More African states is definitely something that Victoria 3 needs to add, as there is only like 7 independent nations in Western, Eastern and Southern Africa, with only Sokoto and Liberia in Western Africa. I see an issue being how they display nations that are smaller than 1 state, possibly bringing back a system to display OPM's.



That sounds like a good idea but I worry this would then just turn into endless vassal management for the European Powers.



I would definitely would would back expanded options for un-westernised nations that do westernise, as aside from Japan, Victoria 2 doesn't have much content for uncivs to work with post westernisation. I'd say that what CB's these nations get would depend on how the justification system and infamy work in Victoria 3. Just justifying a make concession CB gives little infamy for the land you would take. Also, I can't find any wars that were fought to abolish slavery outside the American Civil War.

https://en.wikipedia.org/wiki/Timeline_of_abolition_of_slavery_and_serfdom#1830–1849

That being said, fleshing out treaties and allowing treaties on the banning of the slave trade could be interesting, as many nations signed them during the Victorian Era.

It is necessary in order to differentiate the ways empires chose to administer their colonies. The king of the Tswana made Bechuanaland (Botswanaland) a protectorate of the Crown of his own will, which is part of the reason modern Botswana is very stable and democratic compared to many other nations in Africa. We note also traditional kingdoms still exist. In particular more of the politics of the Raj would be welcome, though I see a lot of British Empire-centric stuff would probably revolve around DLC- like a Great Game DLC that intricately adds to the politics of Russia's "Wild East" in central Asia while Afghanistan attempted to preserve its independence as a buffer between British India and Russian Transoxiana, with Iran being in the mix in varying degrees.
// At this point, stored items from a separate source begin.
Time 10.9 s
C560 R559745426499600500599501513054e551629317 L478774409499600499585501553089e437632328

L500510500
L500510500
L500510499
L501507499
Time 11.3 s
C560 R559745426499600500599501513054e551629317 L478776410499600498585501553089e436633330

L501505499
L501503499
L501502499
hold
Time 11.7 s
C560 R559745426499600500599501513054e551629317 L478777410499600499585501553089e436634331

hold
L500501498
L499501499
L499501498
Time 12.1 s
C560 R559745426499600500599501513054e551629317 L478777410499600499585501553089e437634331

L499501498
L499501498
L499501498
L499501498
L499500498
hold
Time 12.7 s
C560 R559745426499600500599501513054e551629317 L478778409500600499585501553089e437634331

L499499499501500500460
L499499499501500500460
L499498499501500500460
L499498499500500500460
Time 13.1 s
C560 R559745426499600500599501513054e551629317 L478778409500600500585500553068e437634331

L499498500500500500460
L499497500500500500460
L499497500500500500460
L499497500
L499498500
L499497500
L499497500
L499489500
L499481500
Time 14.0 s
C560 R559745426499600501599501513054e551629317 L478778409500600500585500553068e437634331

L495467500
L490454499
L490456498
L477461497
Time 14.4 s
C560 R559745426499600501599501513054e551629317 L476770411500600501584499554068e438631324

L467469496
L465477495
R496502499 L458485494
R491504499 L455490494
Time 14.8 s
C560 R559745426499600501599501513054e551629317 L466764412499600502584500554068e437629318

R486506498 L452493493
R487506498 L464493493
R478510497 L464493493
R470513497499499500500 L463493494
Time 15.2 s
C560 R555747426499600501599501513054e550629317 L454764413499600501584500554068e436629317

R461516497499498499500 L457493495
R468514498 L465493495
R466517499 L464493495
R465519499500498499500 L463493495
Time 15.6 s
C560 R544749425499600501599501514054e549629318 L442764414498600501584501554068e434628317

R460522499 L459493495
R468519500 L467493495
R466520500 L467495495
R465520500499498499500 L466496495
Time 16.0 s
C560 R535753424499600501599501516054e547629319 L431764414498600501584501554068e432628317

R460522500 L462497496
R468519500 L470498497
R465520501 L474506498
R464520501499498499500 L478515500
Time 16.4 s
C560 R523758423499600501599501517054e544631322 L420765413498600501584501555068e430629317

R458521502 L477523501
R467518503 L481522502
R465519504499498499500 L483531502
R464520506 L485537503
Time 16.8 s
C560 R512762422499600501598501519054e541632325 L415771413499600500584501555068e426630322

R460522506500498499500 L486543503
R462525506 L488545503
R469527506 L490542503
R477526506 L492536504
In any case the biggest thing of all V3 needs is to take all of EU4's diplomacy and rebel interaction options, as diplomacy right now is sorely lacking. In particular "war aid/temporary alliances" to simulate the 1836 start date when Russia had a temporary alliance against the Egyptians in support of the Ottomans. In particular the treaty system which pushed WWI to happen and which was also responsible for the Crimean War is inherently necessary in this game instead of the simplistic alliance option. Needless to say other things, such as control of strategic naval routes (the Russians wanted to conquer their way to Constantinople as it would allow them to easily send ships to the mediterranean, which they were barred from doing and which the British feared would upset the British thalassocracy) and the fact the Egyptians were almost a great power in this period and only stopped by a coalition of European great powers demanding they cease their invasion of Ottoman Anatolia instead of the paper tiger that falls apart like wet clay in game. In general the entirety of diplomacy needs expansion to better model the intricacies of the 19th century as well as treaties over resource rights and port usage, instead of the current military access it should be things like trade access granting economic boons to this company or that company and usage of a port for your military bases and so on- such as Germany's interests in the port of Agadir in Morocco which drove up tensions before WWI.
 
that's a myth really, russia at the start of WW1 had by far the most machineguns and were the first to use gas attacks and stormtrooper tactics
what made them fail was bad leadership, loss of morale, lack of training and after 1915 a large loss in industrial capacity

I agree completely, also am I detecting a fellow fan of general Aleksey Brusilov? :)
 
In war that is not total, holding enemy territory not part of a war goal leads to rapid mounting of war exhaustion and infamy. Naval battles are fine, marching over the landscape to fight battles, just as fine. But take control, TAKE CONTROL of an area not pertinent to the conflict at hand? Uncivilised!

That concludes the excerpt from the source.